The reversal came just one day after the Prime Minister declared all reasonable options were back on the table.
Prime Minister Julia Gillard. Photo: Andrew Meares
With just days to go before the May budget is finalised and printed, Fairfax Media has learnt that the government has decided to introduce the new special tax - effectively taking the 1.5 per cent Medicare levy to 2 per cent for all taxpayers - after the expenditure review committee met on Tuesday.
It means the NDIS will become a reality, lifting the hopes of 2 million Australians living with disabilities and their carers.
The decision, likely to be announced within days, will result in the collection of about $3.5 billion a year towards the Commonwealth's major share of the scheme. It is expected to begin in 2014.
But while the new levy suggests the future of the NDIS is assured, both the scheme and Ms Gillard's school funding reforms face new doubts after the Coalition indicated neither was assured of identical funding it it won government at the September 14 election.
In a series of mixed messages emanating from the Coalition, Opposition Leader Tony Abbott recommitted to the NDIS but questioned the wisdom of a levy and hinted that the starting date should be subject to the state of the economy.
At the same time, his would-be treasurer, Joe Hockey, declared that an Abbott government would scrap Labor's school funding deal with the states and territories unless it had unanimous support, despite NSW Liberal Premier Barry O'Farrell signing on last week.
''We have said repeatedly that if all states don't sign up, then it is not a plan we can support,'' Mr Hockey told Sky News on Tuesday.
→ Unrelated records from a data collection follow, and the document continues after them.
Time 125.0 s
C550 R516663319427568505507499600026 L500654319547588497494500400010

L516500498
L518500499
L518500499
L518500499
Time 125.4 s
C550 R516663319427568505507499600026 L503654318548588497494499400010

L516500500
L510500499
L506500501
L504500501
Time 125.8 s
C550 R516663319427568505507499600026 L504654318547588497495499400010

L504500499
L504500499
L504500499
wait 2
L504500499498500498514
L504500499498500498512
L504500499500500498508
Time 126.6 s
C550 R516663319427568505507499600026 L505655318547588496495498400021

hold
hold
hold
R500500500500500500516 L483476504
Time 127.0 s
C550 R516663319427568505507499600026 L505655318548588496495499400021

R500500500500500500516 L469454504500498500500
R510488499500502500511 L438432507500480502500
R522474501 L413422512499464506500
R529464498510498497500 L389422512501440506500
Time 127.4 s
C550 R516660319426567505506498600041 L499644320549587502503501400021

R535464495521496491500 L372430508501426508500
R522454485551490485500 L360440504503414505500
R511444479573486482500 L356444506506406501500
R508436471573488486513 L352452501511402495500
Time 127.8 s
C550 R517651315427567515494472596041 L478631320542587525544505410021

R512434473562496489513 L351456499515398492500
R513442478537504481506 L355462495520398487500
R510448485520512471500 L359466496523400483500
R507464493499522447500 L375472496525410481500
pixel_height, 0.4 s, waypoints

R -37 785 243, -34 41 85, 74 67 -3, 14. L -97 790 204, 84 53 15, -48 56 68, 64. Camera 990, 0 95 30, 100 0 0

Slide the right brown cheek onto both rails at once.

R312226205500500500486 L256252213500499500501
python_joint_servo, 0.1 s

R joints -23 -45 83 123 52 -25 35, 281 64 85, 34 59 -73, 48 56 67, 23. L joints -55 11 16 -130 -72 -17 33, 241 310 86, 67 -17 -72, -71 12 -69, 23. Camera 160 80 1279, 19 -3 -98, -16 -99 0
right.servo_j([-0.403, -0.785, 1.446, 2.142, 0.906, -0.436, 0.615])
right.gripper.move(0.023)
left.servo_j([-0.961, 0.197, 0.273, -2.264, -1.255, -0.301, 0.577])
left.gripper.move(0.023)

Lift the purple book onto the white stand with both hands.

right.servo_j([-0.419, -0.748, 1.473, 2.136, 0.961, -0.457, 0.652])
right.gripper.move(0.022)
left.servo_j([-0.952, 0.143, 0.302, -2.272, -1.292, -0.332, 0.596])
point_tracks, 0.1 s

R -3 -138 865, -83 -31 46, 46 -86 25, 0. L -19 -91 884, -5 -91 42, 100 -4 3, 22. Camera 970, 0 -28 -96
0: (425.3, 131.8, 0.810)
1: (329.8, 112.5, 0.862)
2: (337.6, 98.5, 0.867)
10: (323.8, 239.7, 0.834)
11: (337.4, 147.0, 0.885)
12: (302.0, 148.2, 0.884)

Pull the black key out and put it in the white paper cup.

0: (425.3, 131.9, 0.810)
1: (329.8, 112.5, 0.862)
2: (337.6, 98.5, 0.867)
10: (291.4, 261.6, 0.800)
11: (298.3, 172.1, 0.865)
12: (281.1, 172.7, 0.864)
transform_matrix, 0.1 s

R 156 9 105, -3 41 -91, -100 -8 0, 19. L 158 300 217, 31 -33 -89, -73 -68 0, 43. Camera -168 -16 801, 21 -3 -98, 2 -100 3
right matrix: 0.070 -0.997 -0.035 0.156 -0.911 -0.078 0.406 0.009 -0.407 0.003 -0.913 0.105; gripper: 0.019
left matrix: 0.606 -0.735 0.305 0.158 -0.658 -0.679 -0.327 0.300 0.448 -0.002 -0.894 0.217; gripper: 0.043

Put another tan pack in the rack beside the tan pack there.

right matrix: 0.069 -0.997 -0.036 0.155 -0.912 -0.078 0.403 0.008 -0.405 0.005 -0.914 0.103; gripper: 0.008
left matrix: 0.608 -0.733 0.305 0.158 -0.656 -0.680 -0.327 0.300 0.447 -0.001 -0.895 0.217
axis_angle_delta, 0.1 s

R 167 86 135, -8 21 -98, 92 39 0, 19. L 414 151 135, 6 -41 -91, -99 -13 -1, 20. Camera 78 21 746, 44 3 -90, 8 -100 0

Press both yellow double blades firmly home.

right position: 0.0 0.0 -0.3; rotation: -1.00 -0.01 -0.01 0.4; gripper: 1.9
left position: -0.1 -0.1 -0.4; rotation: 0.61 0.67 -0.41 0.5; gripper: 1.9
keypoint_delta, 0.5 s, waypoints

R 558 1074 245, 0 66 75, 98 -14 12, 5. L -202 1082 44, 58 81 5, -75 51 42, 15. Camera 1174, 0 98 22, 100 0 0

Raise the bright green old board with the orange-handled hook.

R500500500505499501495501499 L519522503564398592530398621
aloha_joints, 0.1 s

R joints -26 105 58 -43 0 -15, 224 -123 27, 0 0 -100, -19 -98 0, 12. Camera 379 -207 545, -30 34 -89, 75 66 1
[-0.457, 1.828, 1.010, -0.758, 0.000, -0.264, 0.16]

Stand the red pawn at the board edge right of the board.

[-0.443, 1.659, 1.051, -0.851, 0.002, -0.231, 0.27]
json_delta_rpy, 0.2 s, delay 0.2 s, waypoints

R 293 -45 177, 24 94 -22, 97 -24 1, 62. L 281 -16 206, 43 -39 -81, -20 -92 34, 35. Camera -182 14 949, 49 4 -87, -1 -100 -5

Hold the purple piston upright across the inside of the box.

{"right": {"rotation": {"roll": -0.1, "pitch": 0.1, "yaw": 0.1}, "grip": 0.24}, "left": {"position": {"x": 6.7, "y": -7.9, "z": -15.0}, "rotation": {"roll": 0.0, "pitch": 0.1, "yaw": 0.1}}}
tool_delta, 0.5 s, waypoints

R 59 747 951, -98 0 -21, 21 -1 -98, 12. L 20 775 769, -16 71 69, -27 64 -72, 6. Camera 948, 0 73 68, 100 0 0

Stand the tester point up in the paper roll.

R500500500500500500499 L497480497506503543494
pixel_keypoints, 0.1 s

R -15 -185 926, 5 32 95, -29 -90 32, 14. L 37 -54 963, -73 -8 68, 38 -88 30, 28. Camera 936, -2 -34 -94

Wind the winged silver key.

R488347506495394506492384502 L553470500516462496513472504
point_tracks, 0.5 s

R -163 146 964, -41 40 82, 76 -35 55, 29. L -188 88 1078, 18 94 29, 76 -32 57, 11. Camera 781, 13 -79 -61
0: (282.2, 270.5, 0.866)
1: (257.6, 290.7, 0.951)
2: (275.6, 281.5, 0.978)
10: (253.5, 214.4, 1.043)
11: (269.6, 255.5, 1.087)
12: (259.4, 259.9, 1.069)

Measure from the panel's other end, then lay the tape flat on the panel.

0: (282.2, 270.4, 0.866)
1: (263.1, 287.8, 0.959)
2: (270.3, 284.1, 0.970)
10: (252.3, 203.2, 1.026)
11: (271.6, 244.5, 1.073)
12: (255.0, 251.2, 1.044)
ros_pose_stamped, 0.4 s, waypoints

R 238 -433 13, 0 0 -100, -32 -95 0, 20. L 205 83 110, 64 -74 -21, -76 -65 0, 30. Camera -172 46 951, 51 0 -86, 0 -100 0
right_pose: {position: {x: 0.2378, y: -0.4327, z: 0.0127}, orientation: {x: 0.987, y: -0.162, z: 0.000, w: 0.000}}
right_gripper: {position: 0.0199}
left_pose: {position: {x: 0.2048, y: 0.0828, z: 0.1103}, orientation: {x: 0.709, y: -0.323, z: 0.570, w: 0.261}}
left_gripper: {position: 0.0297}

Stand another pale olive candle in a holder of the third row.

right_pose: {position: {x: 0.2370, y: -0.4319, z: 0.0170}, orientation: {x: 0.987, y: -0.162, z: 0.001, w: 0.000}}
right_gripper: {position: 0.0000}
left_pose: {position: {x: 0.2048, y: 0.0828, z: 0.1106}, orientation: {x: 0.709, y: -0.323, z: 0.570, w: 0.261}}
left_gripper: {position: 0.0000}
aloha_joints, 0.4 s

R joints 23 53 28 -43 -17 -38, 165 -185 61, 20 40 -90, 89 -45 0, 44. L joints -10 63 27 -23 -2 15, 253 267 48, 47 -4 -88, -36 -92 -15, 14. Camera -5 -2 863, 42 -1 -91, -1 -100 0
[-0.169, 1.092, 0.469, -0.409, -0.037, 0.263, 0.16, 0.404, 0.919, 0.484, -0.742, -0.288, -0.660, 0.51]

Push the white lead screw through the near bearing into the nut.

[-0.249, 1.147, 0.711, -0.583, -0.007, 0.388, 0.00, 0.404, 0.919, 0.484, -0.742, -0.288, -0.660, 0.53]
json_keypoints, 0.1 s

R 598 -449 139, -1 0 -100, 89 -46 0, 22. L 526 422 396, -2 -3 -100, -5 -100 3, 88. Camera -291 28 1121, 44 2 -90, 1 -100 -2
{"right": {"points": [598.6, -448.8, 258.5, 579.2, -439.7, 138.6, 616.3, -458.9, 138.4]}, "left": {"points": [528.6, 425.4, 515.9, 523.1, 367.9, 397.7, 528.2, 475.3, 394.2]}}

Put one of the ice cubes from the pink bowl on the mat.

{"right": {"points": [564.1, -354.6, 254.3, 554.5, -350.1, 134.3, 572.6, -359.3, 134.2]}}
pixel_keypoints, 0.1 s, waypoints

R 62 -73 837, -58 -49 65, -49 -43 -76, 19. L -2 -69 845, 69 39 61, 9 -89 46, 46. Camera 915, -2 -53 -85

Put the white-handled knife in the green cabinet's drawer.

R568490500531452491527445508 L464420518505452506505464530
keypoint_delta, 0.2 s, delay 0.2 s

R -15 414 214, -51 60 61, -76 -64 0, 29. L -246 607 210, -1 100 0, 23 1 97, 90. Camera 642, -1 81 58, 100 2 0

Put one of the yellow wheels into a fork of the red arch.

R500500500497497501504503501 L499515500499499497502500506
His comments came just hours after fellow Liberal frontbencher Jamie Briggs said the Coalition would ''of course'' be bound by any existing agreements with states.
''As far as honouring contracts, we'll honour contracts, of course we will, if we win the election … we're not going to back away from what has been agreed to between two governments,'' Mr Briggs said on the ABC's Q&A program from Adelaide on Monday.
Mr Hockey's concerns about affordability have put him at odds with Mr Abbott on the disability scheme.
''I am sometimes accused of being Dr No … when it comes to the NDIS, I am Dr Yes,'' Mr Abbott told a Perth rally a year ago.
But Mr Hockey said the scheme might not be affordable in the current environment.
''Well, it depends on what the state of the budget is. This is like trying to grapple with shadows and grapple with smoke,'' he said.
My Hockey said he did not regard a new levy "as the right solution in this environment".
"If the economy is under-performing, you don't tax it to increase performance. You never tax and regulate your way to prosperity, this is something the Labor Party just doesn't get."
Trade Minister Craig Emerson described the threats to undo the Gonski reforms as a ''betrayal'' of the nation's children.
''What a tragedy it would be if Mr Abbott became prime minister, because he would ensure that Australian kids get a second-rate education,'' he said.